Religion. Bible. Scripture. Worship. The phrases fit Judaism like a hand-me-down outfit from a sibling who’s a different size. I could go on at greater length, explaining how “faith” isn’t a Jewish concept, how “charity” didn’t exist in Judaism until we encountered Christians, and how—despite what many of us were taught at temple—angels are a huge part of Hebrew heritage. Actually, this last example is the perfect summary of contemporary Jewish existence. Christian culture (and the English language that expresses it) has some powerful portrayals of angels: Archangel Rafael comes to heal, cute little cherubs surround Jesus in Heaven, and fallen angel Satan is evil incarnate. Now, even though Torah and Talmud are filled with angels, melachim, or “divine messengers” in Hebrew, our angels infrequently function in such fashions. Furthermore, while angelology is central to Christianity, it lives on the fringe and mystical territories of Jewish life. Rather than labor at length to explain these vast differences between what we take “angels” to indicate in English and what melachim means in Hebrew, generations of Jewish teachers—despite knowing better—have thrown their hands in the air and simply said, “Judaism doesn’t believe in angels.” It is sometimes easier for English-speaking Jews to deny the truths of our tradition than to bother with the limits of translation.

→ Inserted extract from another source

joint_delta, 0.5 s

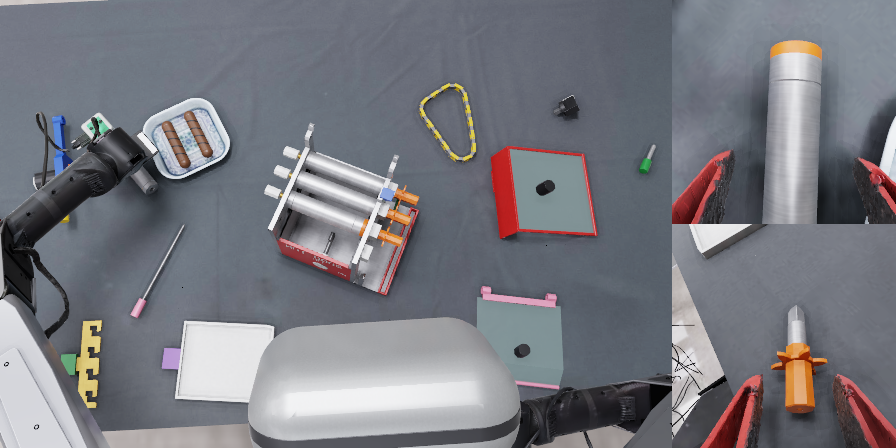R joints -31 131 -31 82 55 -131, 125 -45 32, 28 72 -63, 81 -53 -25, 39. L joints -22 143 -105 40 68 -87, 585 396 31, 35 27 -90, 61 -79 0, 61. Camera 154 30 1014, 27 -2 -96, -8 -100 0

This is the trap of translation: Jews tend to deny essential, or important, aspects of who we really are because of the difficulty of expressing ourselves within and against Christian language. It can be exhausting to be an English-speaking Jew. This hardly means Jewish life can only honestly be lived in Hebrew. A vibrant Jewish life is entirely possible in English, even only in English. But, in order to create such a life of meaning, we must be honest about where Judaism fits in English, and where it doesn’t. Even in English, we must explain and understand crucial differences between linguistic expectations regarding what are called “religions,” but which we Jews understand as traditions that encompass particular practices, hierarchies of value, understandings of the Divine, folkways and foodstuffs, and, of course, our own language. It will only be when we remove ourselves from this trap of translation that we will be free to understand, to live, and to grow Jewish life in our modern world.

Rabbi Seth M. Limmer, DHL, is a widely published intellectual in the Jewish world, a national leader in the Reform movement, and a vocal advocate for justice in his hometown of Chicago and across America.